China Labour Bulletin is quoted in the following article. Copyright remains with the original publisher
By Christina Larson
October 15, 2014
China does not have large independent labor unions, yet the world’s second-largest economy has witnessed an increasing number of worker strikes over the past year.
According to an Oct. 14 report from the Hong Kong-based watchdog group China Labour Bulletin (CLB), the number of strikes and worker protests in the third quarter of 2014 was double the number of labor actions recorded in the same period last year: From July to September this year, the watchdog group recorded 372 strikes and worker protests across China, compared with 185 incidents over those months last year.
What’s more, the habit of organizing collective action—often through social media—is spreading beyond China’s traditional manufacturing hub of southern Guangdong province. While the number of strikes in Guangdong province has remained roughly the same, unrest has intensified in inland China. In 2013, Guangdong accounted for 35 percent of recorded labor actions vs. 19 percent this year.
Half of all recorded worker strikes and protests arose from disputes over late or unpaid wages—perhaps symptoms of economic troubles hitting manufacturers as well as tightening credit in China, according to CLB.
Also notable is the uptick in strikes led by construction workers, from just four demonstrations last summer to 55 this summer. Amid a slumping housing market, new home prices in August tumbled in 68 of 70 Chinese cities monitored by the government. As the CLB report explains, “Developers are saddled with declining sales, weaker credit availability, and continued pressure from local governments to buy land. In these situations, it is the construction workers who are always the last to be paid.”

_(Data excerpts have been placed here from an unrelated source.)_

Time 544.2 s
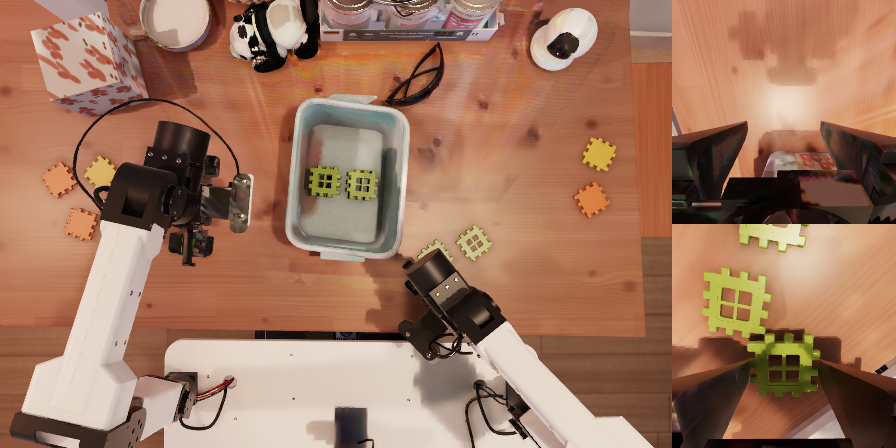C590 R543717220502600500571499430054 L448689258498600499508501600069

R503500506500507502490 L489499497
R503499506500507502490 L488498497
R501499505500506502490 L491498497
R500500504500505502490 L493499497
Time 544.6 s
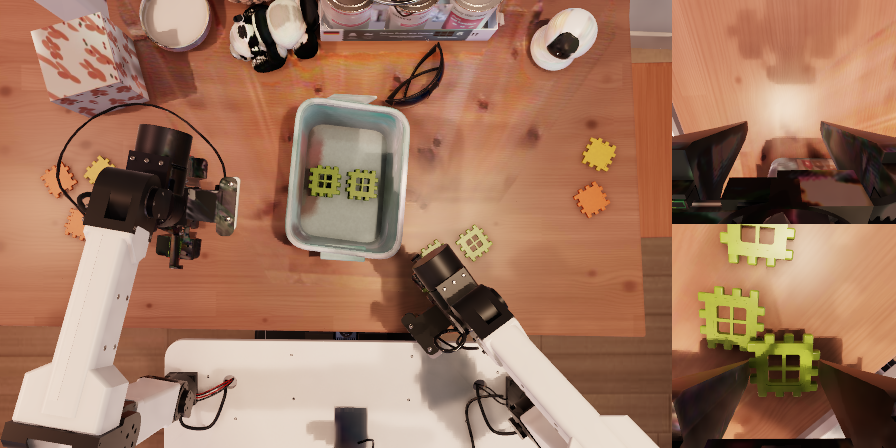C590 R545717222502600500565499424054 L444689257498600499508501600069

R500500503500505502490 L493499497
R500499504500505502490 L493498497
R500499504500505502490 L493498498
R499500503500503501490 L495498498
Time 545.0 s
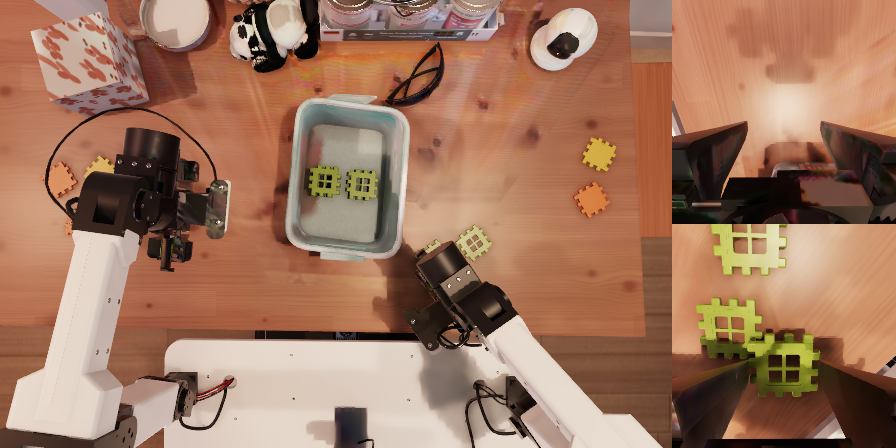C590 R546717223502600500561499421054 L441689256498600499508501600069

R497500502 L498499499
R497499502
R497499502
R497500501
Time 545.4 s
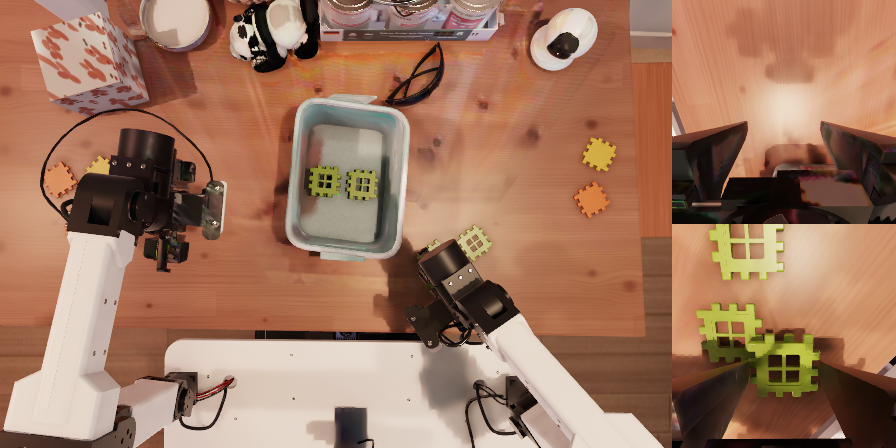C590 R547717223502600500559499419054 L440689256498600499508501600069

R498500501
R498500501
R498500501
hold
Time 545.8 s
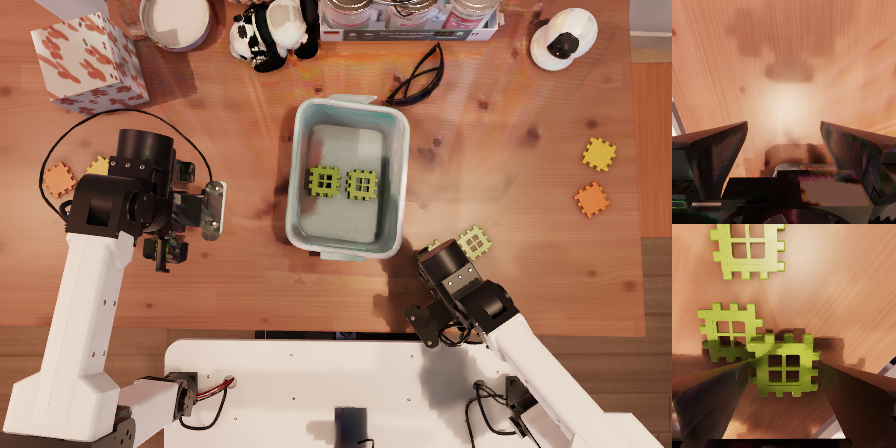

China’s only official union is the government-linked All China Federation of Trade Unions, which lacks credibility with most workers. To date, it has only ever formally leant support to one worker strike, according to records reviewed by the liberal American Prospect magazine. Yet Chinese workers are increasingly organizing within their individual workplaces to press for higher wages, timely payments, and social security benefits. So far, these individual strikes have not coalesced into a broader, coordinated movement, which almost certainly would incur a speedy government crackdown.